Stambough Jeffrey B, Nunley Ryan M, Curry Madelyn C, Steger-May Karen, Clohisy John C
Washington University School of Medicine, Department of Orthopaedic Surgery, St. Louis, Missouri.
Washington University School of Medicine, Department of Orthopaedic Surgery, St. Louis, Missouri.
J Arthroplasty. 2015 Apr;30(4):521-6. doi: 10.1016/j.arth.2015.01.023. Epub 2015 Jan 23.

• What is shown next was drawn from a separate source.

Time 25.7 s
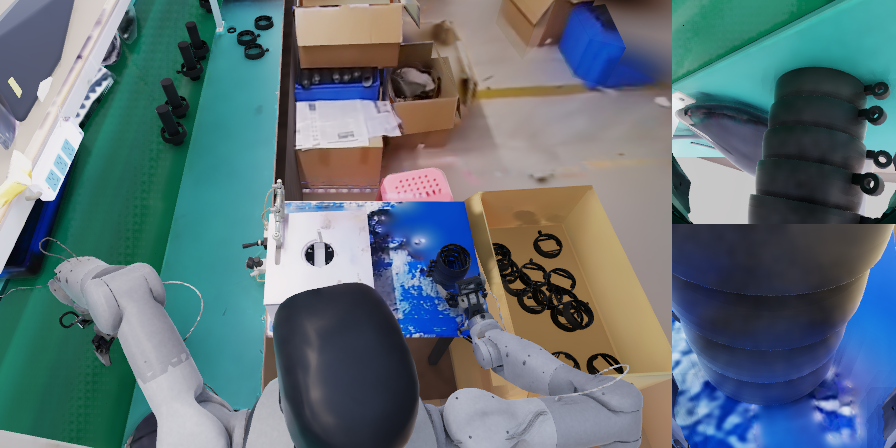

We sought to investigate the impact of incremental perioperative recovery protocol changes on hospital LOS and readmission rates associated with primary THAs. A total of 1751 cases were assigned to one of four protocol cohorts across 13 years: traditional, enhanced pain management, early mobility, and rapid recovery (RR). LOS significantly decreased between sequential eras and by 52% between the traditional and RR pathways (IRR=0.48; 95% CI 0.44, 0.53; P<0.0001) without an overall increase in 30-day readmission rates (P=0.13). The odds of readmission for THAs performed under the RR pathway were almost one-third those of the traditional era (OR=0.36; 95% CI 0.14, 0.93; P=0.04). Accelerated clinical care protocols should be considered for most patients undergoing primary THA.

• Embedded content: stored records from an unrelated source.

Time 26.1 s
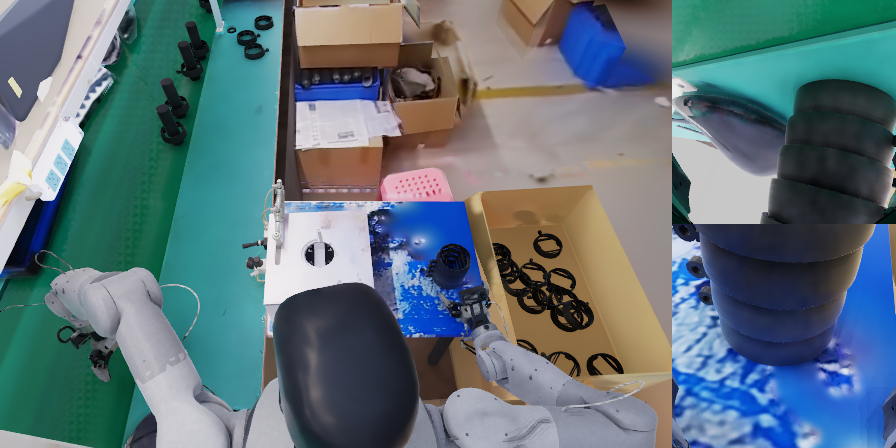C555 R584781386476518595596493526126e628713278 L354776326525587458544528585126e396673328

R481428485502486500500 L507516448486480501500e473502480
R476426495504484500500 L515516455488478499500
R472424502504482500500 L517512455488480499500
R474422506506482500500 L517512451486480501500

我们试图研究围手术期恢复方案的逐步改变对初次全髋关节置换术(THA)相关的住院时间(LOS)和再入院率的影响。在13年的时间里,共有1751例病例被分配到四个方案队列之一:传统方案、强化疼痛管理、早期活动和快速康复(RR)。在连续的时期之间,住院时间显著缩短,在传统方案和RR方案之间缩短了52%(发病率比[IRR]=0.48;95%置信区间[CI]0.44,0.53;P<0.0001),而30天再入院率没有总体增加(P=0.13)。在RR方案下进行的THA再入院的几率几乎是传统时期的三分之一(比值比[OR]=0.36;95%CI0.14,0.93;P=0.04)。对于大多数接受初次THA的患者,应考虑采用加速临床护理方案。